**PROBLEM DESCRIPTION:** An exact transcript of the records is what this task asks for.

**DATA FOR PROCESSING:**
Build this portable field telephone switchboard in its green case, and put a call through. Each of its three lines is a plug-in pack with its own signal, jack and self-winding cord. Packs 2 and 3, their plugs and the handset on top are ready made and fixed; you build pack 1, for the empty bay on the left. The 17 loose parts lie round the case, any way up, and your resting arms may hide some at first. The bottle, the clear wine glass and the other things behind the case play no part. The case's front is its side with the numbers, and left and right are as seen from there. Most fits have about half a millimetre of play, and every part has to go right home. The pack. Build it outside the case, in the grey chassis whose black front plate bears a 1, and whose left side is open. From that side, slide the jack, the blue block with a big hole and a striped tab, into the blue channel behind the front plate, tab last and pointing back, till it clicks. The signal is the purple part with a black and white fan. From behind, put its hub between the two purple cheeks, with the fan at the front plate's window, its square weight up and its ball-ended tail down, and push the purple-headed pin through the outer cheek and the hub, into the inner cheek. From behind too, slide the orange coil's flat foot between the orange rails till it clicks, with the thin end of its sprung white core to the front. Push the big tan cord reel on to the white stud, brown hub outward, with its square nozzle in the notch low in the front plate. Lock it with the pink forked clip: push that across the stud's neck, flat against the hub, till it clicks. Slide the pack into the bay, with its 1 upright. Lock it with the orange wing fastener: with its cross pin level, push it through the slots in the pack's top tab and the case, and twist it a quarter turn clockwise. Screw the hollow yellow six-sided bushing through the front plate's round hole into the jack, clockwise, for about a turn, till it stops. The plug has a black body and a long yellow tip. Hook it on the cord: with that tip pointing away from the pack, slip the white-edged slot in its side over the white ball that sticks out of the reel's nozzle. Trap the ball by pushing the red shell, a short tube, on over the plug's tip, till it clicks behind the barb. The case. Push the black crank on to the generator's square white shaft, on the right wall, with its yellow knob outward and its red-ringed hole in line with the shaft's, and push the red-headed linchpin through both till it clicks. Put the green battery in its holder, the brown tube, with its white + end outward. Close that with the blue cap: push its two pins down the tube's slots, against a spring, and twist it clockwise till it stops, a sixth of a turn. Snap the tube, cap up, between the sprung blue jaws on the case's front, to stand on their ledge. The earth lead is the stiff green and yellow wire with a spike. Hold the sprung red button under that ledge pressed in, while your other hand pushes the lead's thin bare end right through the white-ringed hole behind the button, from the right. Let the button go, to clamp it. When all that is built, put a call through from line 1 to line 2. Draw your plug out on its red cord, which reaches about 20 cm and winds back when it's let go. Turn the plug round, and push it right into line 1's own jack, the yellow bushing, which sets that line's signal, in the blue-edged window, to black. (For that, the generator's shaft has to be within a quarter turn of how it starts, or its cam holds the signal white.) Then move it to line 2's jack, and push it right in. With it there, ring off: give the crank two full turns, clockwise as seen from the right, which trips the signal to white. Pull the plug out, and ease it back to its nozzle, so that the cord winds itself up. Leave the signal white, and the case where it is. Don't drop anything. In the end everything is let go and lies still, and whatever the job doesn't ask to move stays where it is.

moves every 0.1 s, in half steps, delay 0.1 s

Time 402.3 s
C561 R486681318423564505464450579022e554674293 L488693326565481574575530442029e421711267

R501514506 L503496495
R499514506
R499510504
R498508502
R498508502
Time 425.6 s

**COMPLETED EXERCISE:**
Build this portable field telephone switchboard in its green case, and put a call through. Each of its three lines is a plug-in pack with its own signal, jack and self-winding cord. Packs 2 and 3, their plugs and the handset on top are ready made and fixed; you build pack 1, for the empty bay on the left. The 17 loose parts lie round the case, any way up, and your resting arms may hide some at first. The bottle, the clear wine glass and the other things behind the case play no part. The case's front is its side with the numbers, and left and right are as seen from there. Most fits have about half a millimetre of play, and every part has to go right home. The pack. Build it outside the case, in the grey chassis whose black front plate bears a 1, and whose left side is open. From that side, slide the jack, the blue block with a big hole and a striped tab, into the blue channel behind the front plate, tab last and pointing back, till it clicks. The signal is the purple part with a black and white fan. From behind, put its hub between the two purple cheeks, with the fan at the front plate's window, its square weight up and its ball-ended tail down, and push the purple-headed pin through the outer cheek and the hub, into the inner cheek. From behind too, slide the orange coil's flat foot between the orange rails till it clicks, with the thin end of its sprung white core to the front. Push the big tan cord reel on to the white stud, brown hub outward, with its square nozzle in the notch low in the front plate. Lock it with the pink forked clip: push that across the stud's neck, flat against the hub, till it clicks. Slide the pack into the bay, with its 1 upright. Lock it with the orange wing fastener: with its cross pin level, push it through the slots in the pack's top tab and the case, and twist it a quarter turn clockwise. Screw the hollow yellow six-sided bushing through the front plate's round hole into the jack, clockwise, for about a turn, till it stops. The plug has a black body and a long yellow tip. Hook it on the cord: with that tip pointing away from the pack, slip the white-edged slot in its side over the white ball that sticks out of the reel's nozzle. Trap the ball by pushing the red shell, a short tube, on over the plug's tip, till it clicks behind the barb. The case. Push the black crank on to the generator's square white shaft, on the right wall, with its yellow knob outward and its red-ringed hole in line with the shaft's, and push the red-headed linchpin through both till it clicks. Put the green battery in its holder, the brown tube, with its white + end outward. Close that with the blue cap: push its two pins down the tube's slots, against a spring, and twist it clockwise till it stops, a sixth of a turn. Snap the tube, cap up, between the sprung blue jaws on the case's front, to stand on their ledge. The earth lead is the stiff green and yellow wire with a spike. Hold the sprung red button under that ledge pressed in, while your other hand pushes the lead's thin bare end right through the white-ringed hole behind the button, from the right. Let the button go, to clamp it. When all that is built, put a call through from line 1 to line 2. Draw your plug out on its red cord, which reaches about 20 cm and winds back when it's let go. Turn the plug round, and push it right into line 1's own jack, the yellow bushing, which sets that line's signal, in the blue-edged window, to black. (For that, the generator's shaft has to be within a quarter turn of how it starts, or its cam holds the signal white.) Then move it to line 2's jack, and push it right in. With it there, ring off: give the crank two full turns, clockwise as seen from the right, which trips the signal to white. Pull the plug out, and ease it back to its nozzle, so that the cord winds itself up. Leave the signal white, and the case where it is. Don't drop anything. In the end everything is let go and lies still, and whatever the job doesn't ask to move stays where it is.

moves every 0.1 s, in half steps, delay 0.1 s

Time 402.3 s
C561 R486681318423564505464450579022e554674293 L488693326565481574575530442029e421711267

R501514506 L503496495
R499514506
R499510504
R498508502
R498508502
Time 425.6 s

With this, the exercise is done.